Another young novelist has been outed for plagiarism--but this time, she's not only copping to it, she's embracing it, telling reporters she took the other author's work and put it "into a completely different and unique context." Her name is Helene Hegemann. She's seventeen years old, and already a produced playwright, produced screenwriter, and bestselling novelist in Germany. The book in question is Axolotl Roadkill, and it was recently announced as one of the finalists for the $20,000 fiction prize at the Leipzig Book Fair.

The problem is, entire pages of it are lifted directly from the fiction and blog of another writer.


The publication last month of her novel about a 16-year-old exploring Berlin’s drug and club scene after the death of her mother, called “Axolotl Roadkill,” was heralded far and wide in German newspapers and magazines as a tremendous debut, particularly for such a young author. The book shot to No. 5 this week on the magazine Spiegel’s hardcover best-seller list.

For the obviously gifted Ms. Hegemann, who already had a play (written and staged) and a movie (written, directed and released in theaters) to her credit, it was an early ascension to the ranks of artistic stardom. That is, until a blogger last week uncovered material in the novel taken from the less-well-known novel “Strobo,” by an author writing under the nom de plume Airen. In one case, an entire page was lifted with few changes...

Although Ms. Hegemann has apologized for not being more open about her sources, she has also defended herself as the representative of a different generation, one that freely mixes and matches from the whirring flood of information across new and old media, to create something new. “There’s no such thing as originality anyway, just authenticity,” said Ms. Hegemann in a statement released by her publisher after the scandal broke.

The Leipzig Book Fair seems to agree; they knew all about the plagiarism before they named her to the short list for the award.

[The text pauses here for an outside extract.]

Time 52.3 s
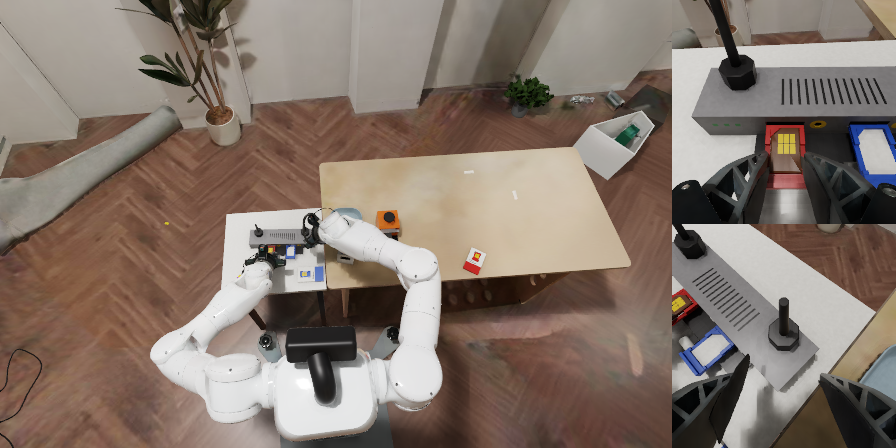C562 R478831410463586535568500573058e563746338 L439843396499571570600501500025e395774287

Again, from the Times:

“Obviously, it isn’t completely clean but, for me, it doesn’t change my appraisal of the text,” said Volker Weidermann, the jury member and a book critic for the Sunday edition of the newspaper Frankfurter Allgemeine, a strong supporter. “I believe it’s part of the concept of the book.”

I love the idea of mixing and matching. I've written two novels based on Shakespeare plays, have a novel in the works about the early life of Jules Verne's Captain Nemo, and next year will publish a book that features just about every single children's lit character I could think of. (Treading the copyright line very carefully.) In that sense, I agree with Ms. Hegemann--like club DJs sampling centuries' worth of music, I think it is the particular province of my generation of writers to take what has come before and give it a new and funky spin.

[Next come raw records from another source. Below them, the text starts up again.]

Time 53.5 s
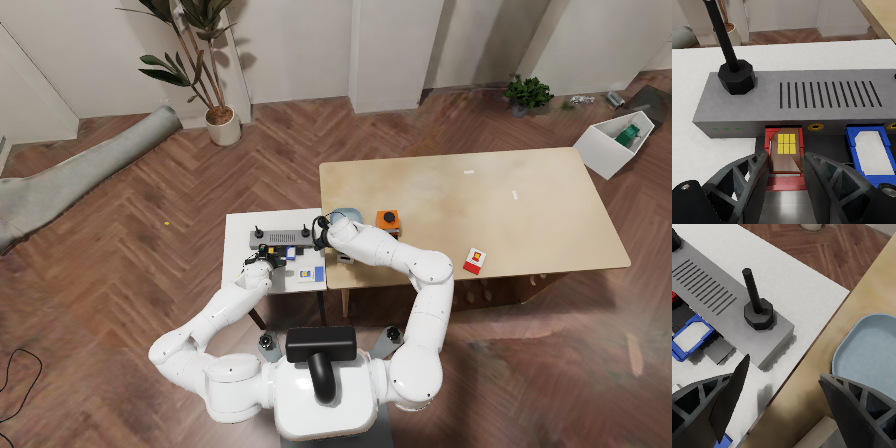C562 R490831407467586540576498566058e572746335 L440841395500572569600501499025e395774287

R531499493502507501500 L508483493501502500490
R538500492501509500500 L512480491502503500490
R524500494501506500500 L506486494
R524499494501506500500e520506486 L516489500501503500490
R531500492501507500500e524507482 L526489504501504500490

But lifting entire passages from books and passing them off as your own? No. Plagiarism is taking another's words and passing them off as your own, and that's what this is. It isn't remixing, it's stealing. In later editions, she is apparently crediting the original author of those passages, but it doesn't change the fact that she tried to peddle it as her own to begin with. She's only contrite now that's she's been caught out.

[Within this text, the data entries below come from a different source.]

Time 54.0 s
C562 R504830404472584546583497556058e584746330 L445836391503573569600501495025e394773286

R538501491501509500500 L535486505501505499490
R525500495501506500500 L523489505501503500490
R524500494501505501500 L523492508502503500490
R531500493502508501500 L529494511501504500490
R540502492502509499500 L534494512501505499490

That a major literary prize in Germany--and apparently thousands of book buyers--are legitimizing the theft is the most troublesome thing. Beyond whatever legal recourse the original author has at his or her disposal, the real punishment in most plagiarism cases is shame. The offending authors know very well they are lifting passages, and they are ashamed to get caught, and forever branded as plagiarists. If we lose that shame, if it becomes brazen and accepted, where will we be?

4 comments:

tanita davis February 12, 2010 at 2:04 PM  

I admit that this made me want to cry - but only because I taught school right after college... for the State of California. My kids had so much trouble with the idea of honesty, and doing their own work -- part of those troubles landed them at my school in the first place, where they were guests of Uncle Sam.

The fact is, the struggle to do something on your own gives you the right to the justifiable pride you feel in a personal accomplishment. I don't know what the Leipzig people are thinking, rewarding this? Is it because she's seventeen, and it's kind of cute for a kid to do this?? I think there may be a cultural clue I'm missing.

...but this really depresses me.

CL February 13, 2010 at 10:08 AM  

This is interesting. I actually had an idea for a book about a girl who is obsessed with Harry Potter, and I was advised by a lawyer not to pursue it. Now I wonder if I got bad advice? So many kids are into HP and I thought it would be cool to write about one who's completely over the top with it.

Alan Gratz February 13, 2010 at 10:18 AM  

@ CL - Well, I too would advise you not to do it. While I've had characters in novels talk about how they played Harry Potter in the back yard as kids (the way I played Star Wars in the back yard as a kid), doing ANYTHING that focuses on Harry Potter right now is an invitation to a lawsuit. I had some oblique references to HP and company in Fantasy Baseball, but my publisher had me take them out, where other contemporary references were left in. Both the HP and Seuss properties are notoriously litigious...

You could, instead, have a girl who is obsessed with a fictional series of boy wizard books--that is, a series you invent--that is clearly meant to echo Harry Potter. But using Potter and his world gets dicey.

CL February 13, 2010 at 10:32 AM  

thanks, Alan. I figured you would have some helpful info on this issue. Your idea sounds like a good way around the problem.
And my kid and her friends are still playing Star Wars games, even though mine has never seen any of the movies. Madeline even has a light saber.
When I was a kid, I wanted to be a go-go dancer.